Conventionally housed mice were purchased from Jax, NCI, CR, Har, and Tac. GF mice were purchased from the National Gnotobiotic Rodent Resource Center at the University of North Carolina at Chapel Hill. The University of Tennessee and University of Louisville Institutional Animal Care and Use Committees reviewed and approved animal experiments.

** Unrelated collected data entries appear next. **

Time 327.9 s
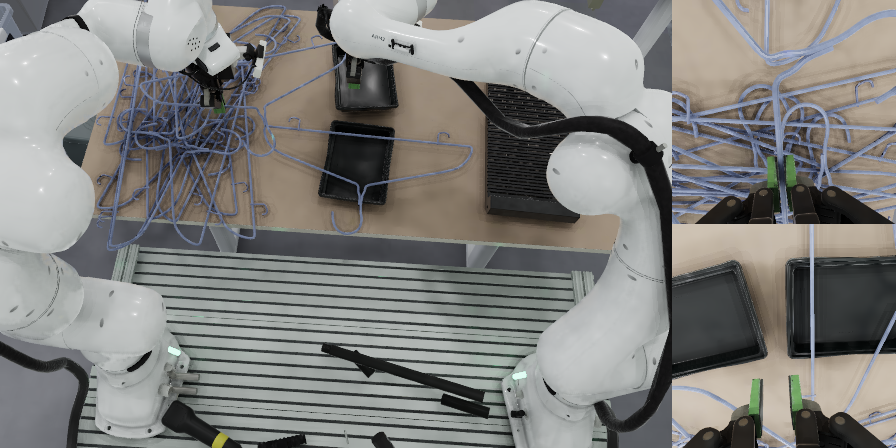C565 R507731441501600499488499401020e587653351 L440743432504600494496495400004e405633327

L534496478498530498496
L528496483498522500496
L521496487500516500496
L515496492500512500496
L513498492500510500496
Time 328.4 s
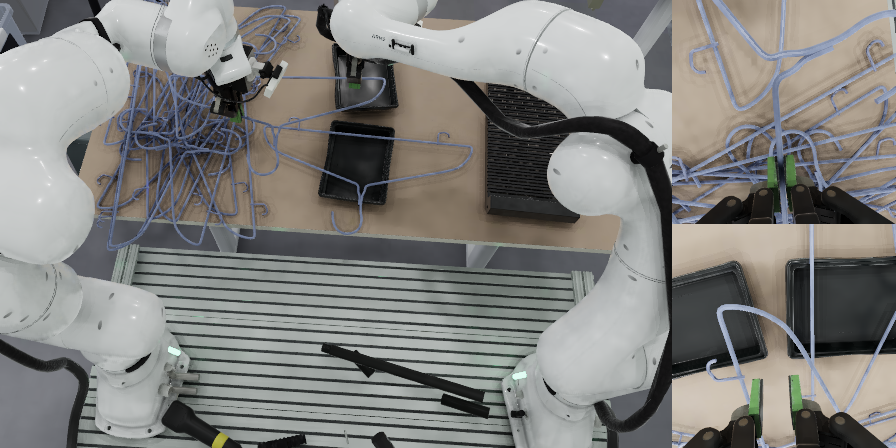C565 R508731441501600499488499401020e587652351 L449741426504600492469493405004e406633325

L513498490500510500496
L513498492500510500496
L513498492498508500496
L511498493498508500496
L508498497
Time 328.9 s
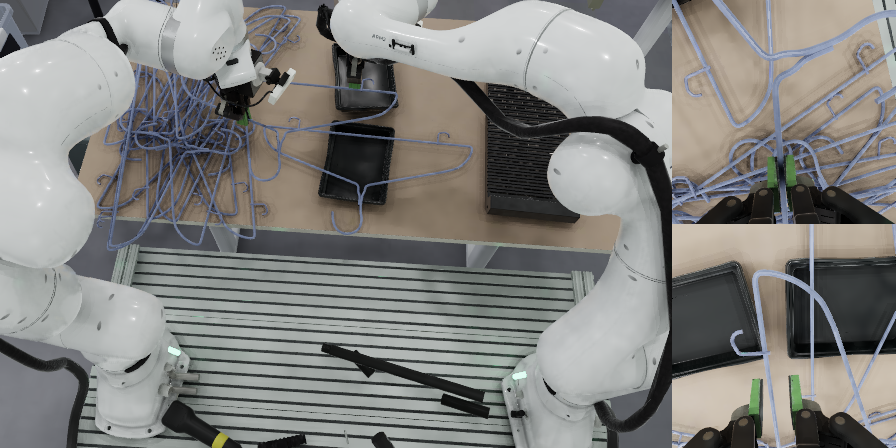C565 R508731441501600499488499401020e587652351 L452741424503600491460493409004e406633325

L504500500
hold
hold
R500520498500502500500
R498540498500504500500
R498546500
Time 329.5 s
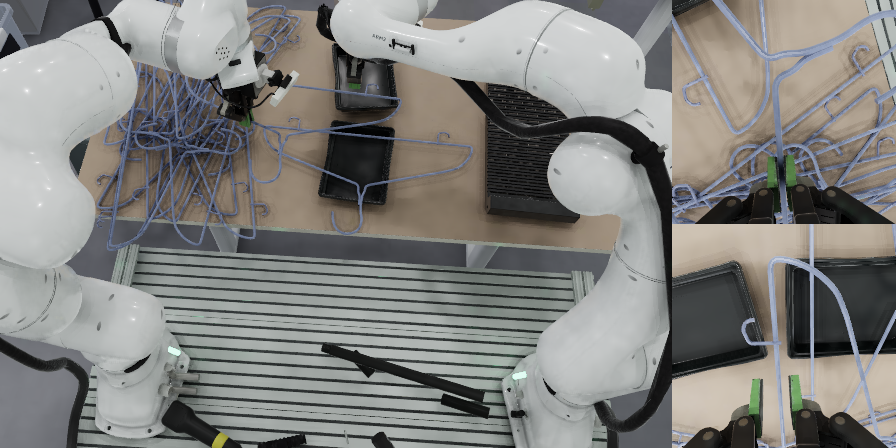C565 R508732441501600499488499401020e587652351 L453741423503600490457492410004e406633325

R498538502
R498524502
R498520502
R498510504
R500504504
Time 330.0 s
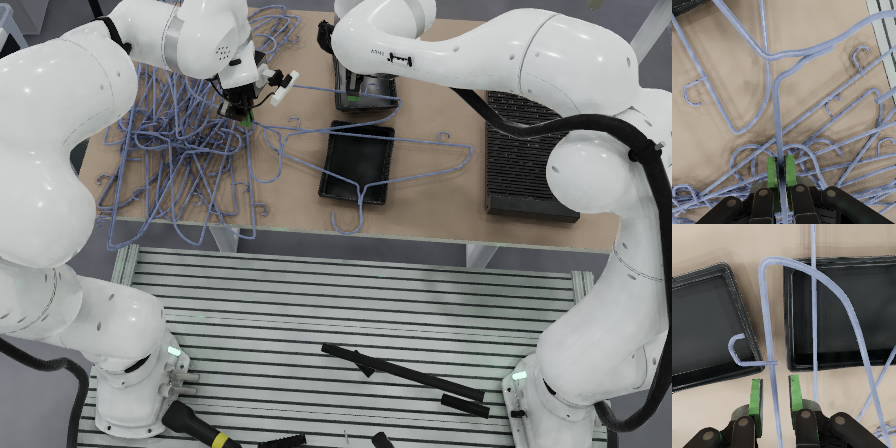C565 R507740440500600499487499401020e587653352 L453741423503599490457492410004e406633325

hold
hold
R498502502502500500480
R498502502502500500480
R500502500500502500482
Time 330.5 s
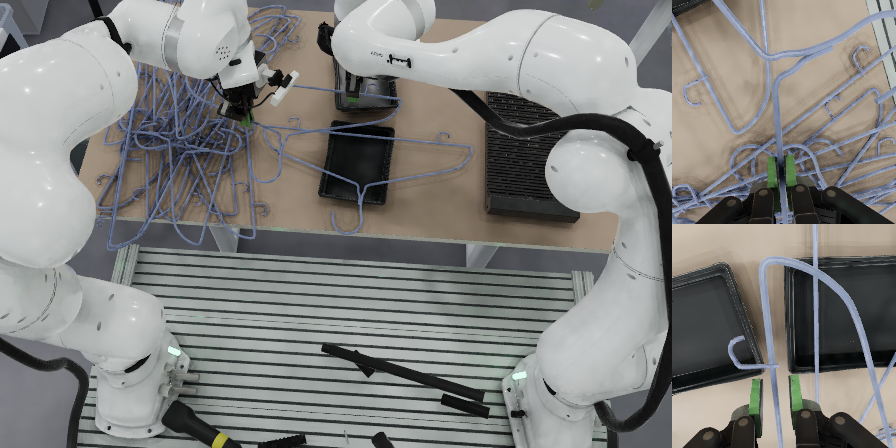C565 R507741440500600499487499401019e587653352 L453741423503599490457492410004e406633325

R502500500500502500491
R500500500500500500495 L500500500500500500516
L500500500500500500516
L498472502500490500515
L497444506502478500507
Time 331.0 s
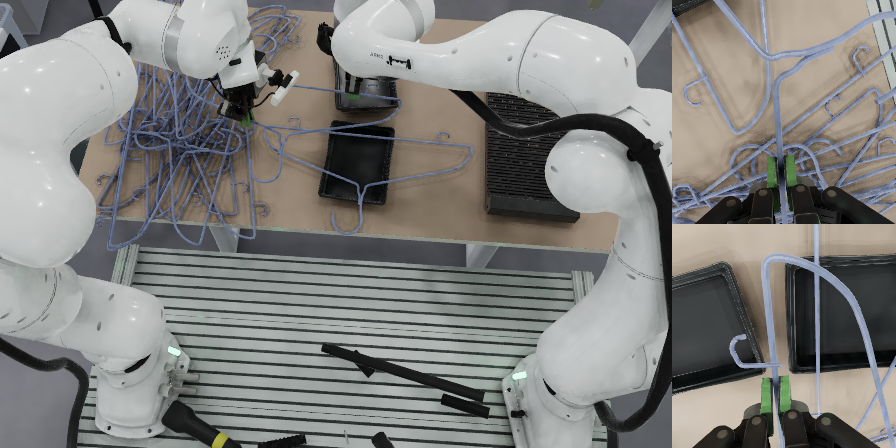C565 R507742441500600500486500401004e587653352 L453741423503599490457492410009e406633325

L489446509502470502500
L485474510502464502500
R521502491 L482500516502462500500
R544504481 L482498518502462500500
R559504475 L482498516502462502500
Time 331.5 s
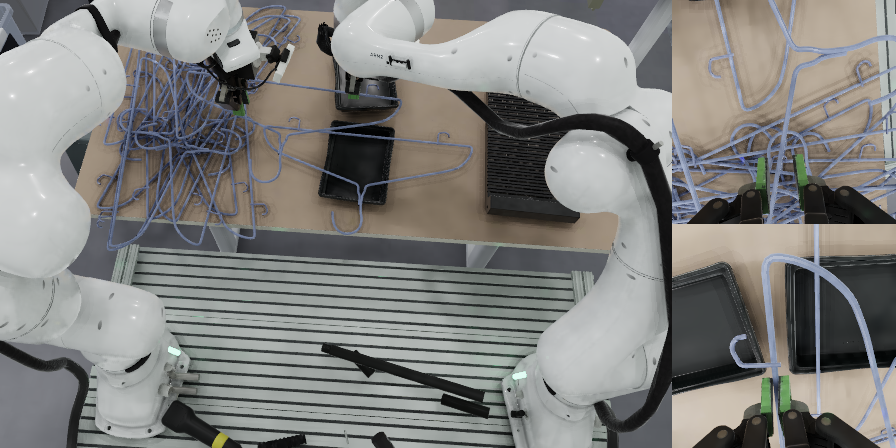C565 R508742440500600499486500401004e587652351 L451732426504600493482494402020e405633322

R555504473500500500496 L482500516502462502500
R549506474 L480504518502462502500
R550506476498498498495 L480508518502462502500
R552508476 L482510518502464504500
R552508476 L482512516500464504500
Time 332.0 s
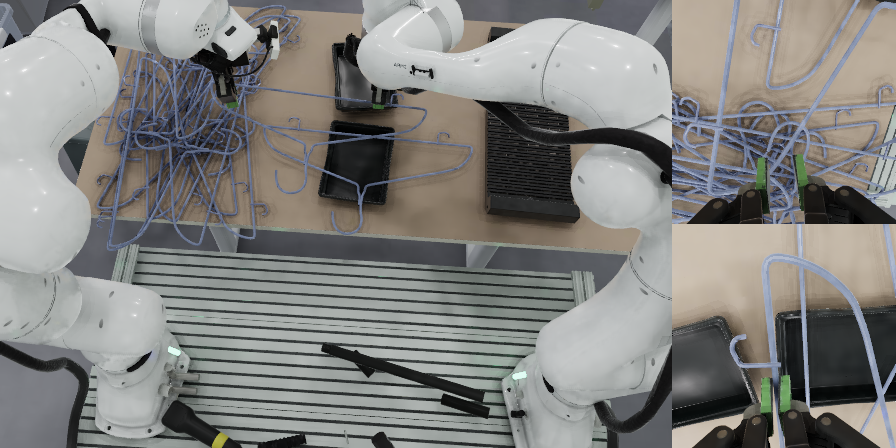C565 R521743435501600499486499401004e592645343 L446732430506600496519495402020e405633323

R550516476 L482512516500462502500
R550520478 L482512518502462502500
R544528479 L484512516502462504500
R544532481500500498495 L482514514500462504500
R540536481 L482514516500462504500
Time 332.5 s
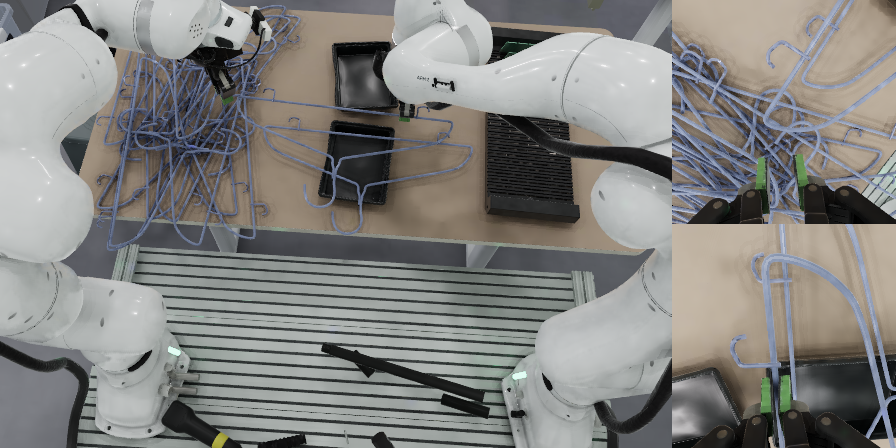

Mice were fed NIH-31 Modified Open Formula Mouse/Rat Irradiated Diet (Harlan 7913), unless otherwise noted, in which case mice were fed Teklad 22/5 Rodent Diet (Harlan 8640), Jax in-house diet (5K67; Cincinnati Lab & Pet Supply, Inc.), or NCI in-house diet (5L79 Cincinnati Lab & Pet Supply, Inc.). GF mice received diluted cecum material administered by oral gavage. After transplants, mice were housed using conventional conditions. Mice were infected with P. yoelii 17XNL, P. chabaudi AS, and P. berghei ANKA. Blood samples were taken from the tail at regular intervals from 3 to 35 d postinfection. Parasitemia, percentage of RBCs infected with Plasmodium, was assessed by evaluation of thin blood smears or flow cytometry. Yogurt was made using a starter culture (Yogurt Starter Culture no. 2; Custom Probiotics) enriched with a probiotic powder supplement containing numerous Lactobacillus and Bifidobacterium species (11 Strain Probiotic Powder; Custom Probiotics). Mice were treated with an oral antibiotic mixture consisting of ampicillin, vancomycin, metronidazole, neomycin sulfate, and gentamycin sulfate. Cellular immune response was measured by flow cytometry, and MSP1₁₉-specific Abs were measured by ELISA.

Gut Microbiota Analysis.

The distal half of the small intestine, cecum, and colon was excised from mice and flash-frozen in liquid nitrogen. DNA was extracted from samples using the MoBio PowerSoil DNA Isolation Kit. Bacterial 16S rRNA genes were amplified using bacteria-specific PCR primers targeting the V4 region. DNA sequencing was completed using the MiSeq (Illumina) platform at Hudson Alpha Institute for Biotechnology, Huntsville, AL. Sequences have been deposited in the NCBI Sequence Read Archive under Bioproject PRJNA289122. The Mothur software package was used to process sequences, to cluster sequences for phylogenetic classification, and to sort sequences into groups based on digestive tract regions. The PRIMER-E software package was used to interrogate the relationships between phylotypes across samples and to derive correlations between phylotype presence/abundance and other parameters. Detection of “biomarker” sequences was performed using the software package LEfSe (huttenhower.sph.harvard.edu/galaxy/).

Statistical Analysis.

Descriptive and comparative statistical analyses of data, except the gut microbiota and metabolomics data, were done using GraphPad Software (Prism, version 6). The AUC was estimated for each group following the trapezoidal rule with the following equation:

$${\mathrm{AUC}}_{\mathrm{t}1-\mathrm{t}-\mathrm{last}}\mathrm{=}0.5\mathrm{\sum }\left({\mathrm{Y}}_{\mathrm{i}}\mathrm{+}{\mathrm{Y}}_{\mathrm{i+1}}\right)\mathrm{*}\left({\mathrm{t}}_{\mathrm{i+1}}\mathrm{-}{\mathrm{t}}_{\mathrm{i}}\right),$$

where “t” is sampling time and “Y” is the observed outcome (e.g., percentage of parasitemia).

Additional details are available in SI Appendix, Materials and Methods.